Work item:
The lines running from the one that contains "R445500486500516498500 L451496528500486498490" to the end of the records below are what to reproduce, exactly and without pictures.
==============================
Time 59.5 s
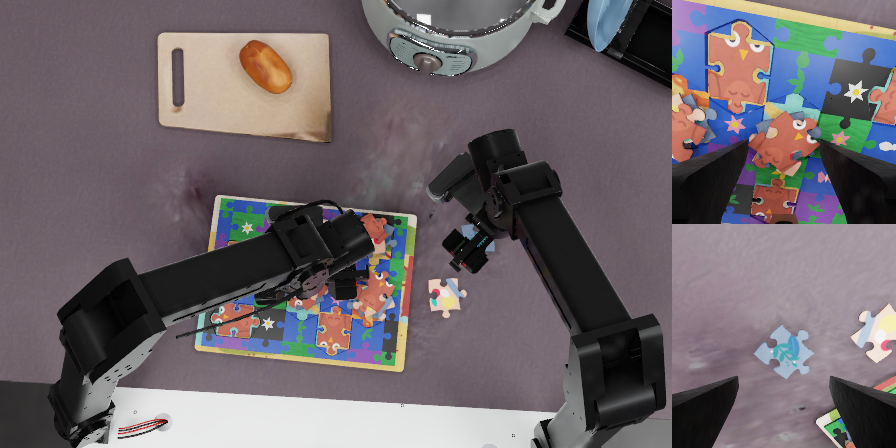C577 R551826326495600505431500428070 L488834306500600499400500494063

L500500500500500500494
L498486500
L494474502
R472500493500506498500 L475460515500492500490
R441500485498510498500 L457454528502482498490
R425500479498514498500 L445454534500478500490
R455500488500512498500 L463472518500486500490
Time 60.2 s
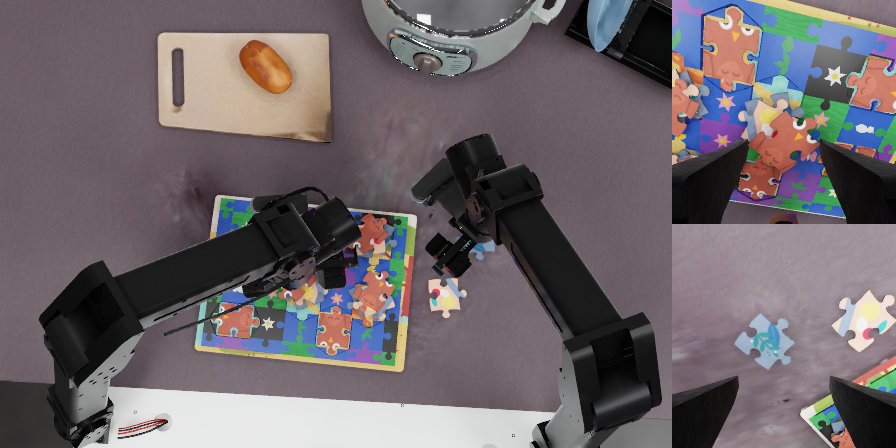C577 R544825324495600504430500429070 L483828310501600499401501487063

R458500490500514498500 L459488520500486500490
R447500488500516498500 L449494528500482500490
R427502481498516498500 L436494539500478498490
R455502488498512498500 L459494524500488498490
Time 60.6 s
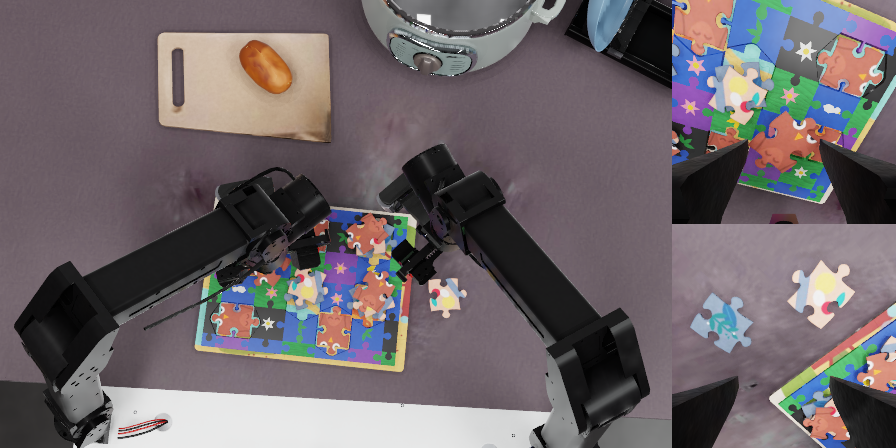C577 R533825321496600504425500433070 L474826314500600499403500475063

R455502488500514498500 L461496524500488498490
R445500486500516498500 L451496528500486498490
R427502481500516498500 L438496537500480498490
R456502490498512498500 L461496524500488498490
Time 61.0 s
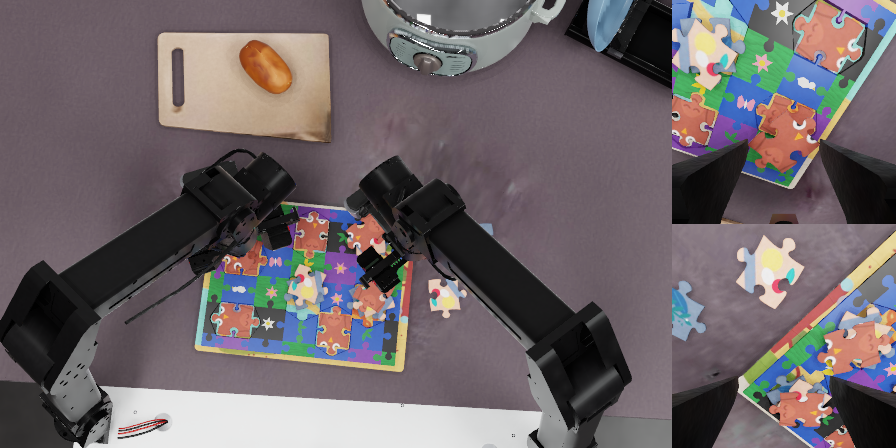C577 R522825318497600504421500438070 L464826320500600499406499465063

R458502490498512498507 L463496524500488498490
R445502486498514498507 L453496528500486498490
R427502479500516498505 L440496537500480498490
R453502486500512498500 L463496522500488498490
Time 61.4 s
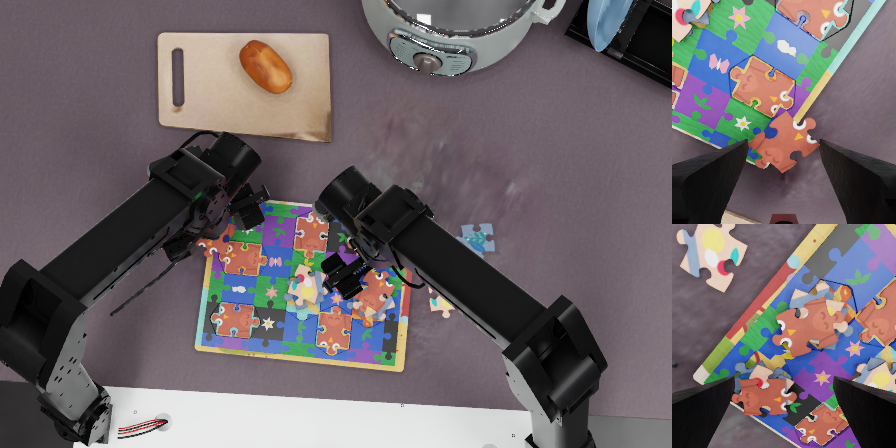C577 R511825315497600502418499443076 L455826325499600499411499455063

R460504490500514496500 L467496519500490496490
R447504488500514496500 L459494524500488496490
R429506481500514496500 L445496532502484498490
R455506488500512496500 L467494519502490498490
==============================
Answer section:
R445500486500516498500 L451496528500486498490
R427502481500516498500 L438496537500480498490
R456502490498512498500 L461496524500488498490
Time 61.0 s
C577 R522825318497600504421500438070 L464826320500600499406499465063

R458502490498512498507 L463496524500488498490
R445502486498514498507 L453496528500486498490
R427502479500516498505 L440496537500480498490
R453502486500512498500 L463496522500488498490
Time 61.4 s
C577 R511825315497600502418499443076 L455826325499600499411499455063

R460504490500514496500 L467496519500490496490
R447504488500514496500 L459494524500488496490
R429506481500514496500 L445496532502484498490
R455506488500512496500 L467494519502490498490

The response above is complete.